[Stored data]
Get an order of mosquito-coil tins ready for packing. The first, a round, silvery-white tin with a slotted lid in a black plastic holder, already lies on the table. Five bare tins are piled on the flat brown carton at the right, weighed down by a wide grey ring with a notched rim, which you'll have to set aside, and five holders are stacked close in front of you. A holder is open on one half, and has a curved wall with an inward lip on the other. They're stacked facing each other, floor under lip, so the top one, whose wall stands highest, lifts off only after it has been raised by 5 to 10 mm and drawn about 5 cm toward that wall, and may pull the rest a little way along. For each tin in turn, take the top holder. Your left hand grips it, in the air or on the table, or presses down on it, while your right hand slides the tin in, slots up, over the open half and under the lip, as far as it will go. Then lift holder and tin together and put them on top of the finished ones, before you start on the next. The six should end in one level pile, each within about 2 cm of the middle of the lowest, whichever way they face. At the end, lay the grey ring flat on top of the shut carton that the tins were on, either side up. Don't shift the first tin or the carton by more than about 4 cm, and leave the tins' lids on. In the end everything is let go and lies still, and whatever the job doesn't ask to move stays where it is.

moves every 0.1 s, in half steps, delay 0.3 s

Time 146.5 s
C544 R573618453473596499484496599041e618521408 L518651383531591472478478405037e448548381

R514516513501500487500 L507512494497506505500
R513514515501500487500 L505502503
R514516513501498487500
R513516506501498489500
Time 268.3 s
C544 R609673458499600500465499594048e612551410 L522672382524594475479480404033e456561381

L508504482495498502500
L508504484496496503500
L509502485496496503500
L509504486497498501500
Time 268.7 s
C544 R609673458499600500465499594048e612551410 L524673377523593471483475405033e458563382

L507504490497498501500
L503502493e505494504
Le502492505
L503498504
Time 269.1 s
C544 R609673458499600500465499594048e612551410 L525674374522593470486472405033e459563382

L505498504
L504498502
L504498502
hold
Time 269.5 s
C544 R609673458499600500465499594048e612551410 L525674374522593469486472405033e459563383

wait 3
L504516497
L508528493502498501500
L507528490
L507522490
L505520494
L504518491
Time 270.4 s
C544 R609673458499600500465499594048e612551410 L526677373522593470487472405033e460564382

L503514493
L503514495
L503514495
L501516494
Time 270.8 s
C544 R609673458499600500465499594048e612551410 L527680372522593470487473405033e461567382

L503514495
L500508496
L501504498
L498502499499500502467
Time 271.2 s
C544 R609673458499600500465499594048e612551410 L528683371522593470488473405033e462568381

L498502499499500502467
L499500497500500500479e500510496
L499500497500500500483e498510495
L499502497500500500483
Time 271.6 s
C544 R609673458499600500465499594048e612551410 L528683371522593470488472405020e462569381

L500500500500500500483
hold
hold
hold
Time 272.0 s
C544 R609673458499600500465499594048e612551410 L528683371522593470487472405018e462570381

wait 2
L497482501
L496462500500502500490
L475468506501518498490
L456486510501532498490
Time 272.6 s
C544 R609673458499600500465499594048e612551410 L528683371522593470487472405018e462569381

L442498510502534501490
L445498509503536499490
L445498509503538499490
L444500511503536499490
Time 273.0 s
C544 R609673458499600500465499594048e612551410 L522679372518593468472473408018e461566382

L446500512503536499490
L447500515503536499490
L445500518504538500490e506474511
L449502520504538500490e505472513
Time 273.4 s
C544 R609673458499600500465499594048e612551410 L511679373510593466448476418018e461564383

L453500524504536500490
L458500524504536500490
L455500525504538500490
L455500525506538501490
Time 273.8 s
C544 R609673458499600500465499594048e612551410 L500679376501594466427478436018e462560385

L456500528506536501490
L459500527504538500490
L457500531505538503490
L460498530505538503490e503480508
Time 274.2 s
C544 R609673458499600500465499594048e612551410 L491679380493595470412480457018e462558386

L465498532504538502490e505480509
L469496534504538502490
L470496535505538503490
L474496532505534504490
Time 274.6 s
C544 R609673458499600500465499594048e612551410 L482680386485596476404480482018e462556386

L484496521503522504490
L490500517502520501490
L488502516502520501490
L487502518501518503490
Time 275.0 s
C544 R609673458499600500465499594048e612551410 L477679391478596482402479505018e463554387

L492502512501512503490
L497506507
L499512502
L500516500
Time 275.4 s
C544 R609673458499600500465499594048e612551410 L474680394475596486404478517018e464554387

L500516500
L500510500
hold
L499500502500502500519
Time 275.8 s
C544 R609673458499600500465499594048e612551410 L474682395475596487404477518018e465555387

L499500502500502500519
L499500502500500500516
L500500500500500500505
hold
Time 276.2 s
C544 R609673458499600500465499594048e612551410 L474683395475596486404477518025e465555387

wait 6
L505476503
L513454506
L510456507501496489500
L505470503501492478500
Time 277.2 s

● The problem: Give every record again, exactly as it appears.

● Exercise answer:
Get an order of mosquito-coil tins ready for packing. The first, a round, silvery-white tin with a slotted lid in a black plastic holder, already lies on the table. Five bare tins are piled on the flat brown carton at the right, weighed down by a wide grey ring with a notched rim, which you'll have to set aside, and five holders are stacked close in front of you. A holder is open on one half, and has a curved wall with an inward lip on the other. They're stacked facing each other, floor under lip, so the top one, whose wall stands highest, lifts off only after it has been raised by 5 to 10 mm and drawn about 5 cm toward that wall, and may pull the rest a little way along. For each tin in turn, take the top holder. Your left hand grips it, in the air or on the table, or presses down on it, while your right hand slides the tin in, slots up, over the open half and under the lip, as far as it will go. Then lift holder and tin together and put them on top of the finished ones, before you start on the next. The six should end in one level pile, each within about 2 cm of the middle of the lowest, whichever way they face. At the end, lay the grey ring flat on top of the shut carton that the tins were on, either side up. Don't shift the first tin or the carton by more than about 4 cm, and leave the tins' lids on. In the end everything is let go and lies still, and whatever the job doesn't ask to move stays where it is.

moves every 0.1 s, in half steps, delay 0.3 s

Time 146.5 s
C544 R573618453473596499484496599041e618521408 L518651383531591472478478405037e448548381

R514516513501500487500 L507512494497506505500
R513514515501500487500 L505502503
R514516513501498487500
R513516506501498489500
Time 268.3 s
C544 R609673458499600500465499594048e612551410 L522672382524594475479480404033e456561381

L508504482495498502500
L508504484496496503500
L509502485496496503500
L509504486497498501500
Time 268.7 s
C544 R609673458499600500465499594048e612551410 L524673377523593471483475405033e458563382

L507504490497498501500
L503502493e505494504
Le502492505
L503498504
Time 269.1 s
C544 R609673458499600500465499594048e612551410 L525674374522593470486472405033e459563382

L505498504
L504498502
L504498502
hold
Time 269.5 s
C544 R609673458499600500465499594048e612551410 L525674374522593469486472405033e459563383

wait 3
L504516497
L508528493502498501500
L507528490
L507522490
L505520494
L504518491
Time 270.4 s
C544 R609673458499600500465499594048e612551410 L526677373522593470487472405033e460564382

L503514493
L503514495
L503514495
L501516494
Time 270.8 s
C544 R609673458499600500465499594048e612551410 L527680372522593470487473405033e461567382

L503514495
L500508496
L501504498
L498502499499500502467
Time 271.2 s
C544 R609673458499600500465499594048e612551410 L528683371522593470488473405033e462568381

L498502499499500502467
L499500497500500500479e500510496
L499500497500500500483e498510495
L499502497500500500483
Time 271.6 s
C544 R609673458499600500465499594048e612551410 L528683371522593470488472405020e462569381

L500500500500500500483
hold
hold
hold
Time 272.0 s
C544 R609673458499600500465499594048e612551410 L528683371522593470487472405018e462570381

wait 2
L497482501
L496462500500502500490
L475468506501518498490
L456486510501532498490
Time 272.6 s
C544 R609673458499600500465499594048e612551410 L528683371522593470487472405018e462569381

L442498510502534501490
L445498509503536499490
L445498509503538499490
L444500511503536499490
Time 273.0 s
C544 R609673458499600500465499594048e612551410 L522679372518593468472473408018e461566382

L446500512503536499490
L447500515503536499490
L445500518504538500490e506474511
L449502520504538500490e505472513
Time 273.4 s
C544 R609673458499600500465499594048e612551410 L511679373510593466448476418018e461564383

L453500524504536500490
L458500524504536500490
L455500525504538500490
L455500525506538501490
Time 273.8 s
C544 R609673458499600500465499594048e612551410 L500679376501594466427478436018e462560385

L456500528506536501490
L459500527504538500490
L457500531505538503490
L460498530505538503490e503480508
Time 274.2 s
C544 R609673458499600500465499594048e612551410 L491679380493595470412480457018e462558386

L465498532504538502490e505480509
L469496534504538502490
L470496535505538503490
L474496532505534504490
Time 274.6 s
C544 R609673458499600500465499594048e612551410 L482680386485596476404480482018e462556386

L484496521503522504490
L490500517502520501490
L488502516502520501490
L487502518501518503490
Time 275.0 s
C544 R609673458499600500465499594048e612551410 L477679391478596482402479505018e463554387

L492502512501512503490
L497506507
L499512502
L500516500
Time 275.4 s
C544 R609673458499600500465499594048e612551410 L474680394475596486404478517018e464554387

L500516500
L500510500
hold
L499500502500502500519
Time 275.8 s
C544 R609673458499600500465499594048e612551410 L474682395475596487404477518018e465555387

L499500502500502500519
L499500502500500500516
L500500500500500500505
hold
Time 276.2 s
C544 R609673458499600500465499594048e612551410 L474683395475596486404477518025e465555387

wait 6
L505476503
L513454506
L510456507501496489500
L505470503501492478500
Time 277.2 s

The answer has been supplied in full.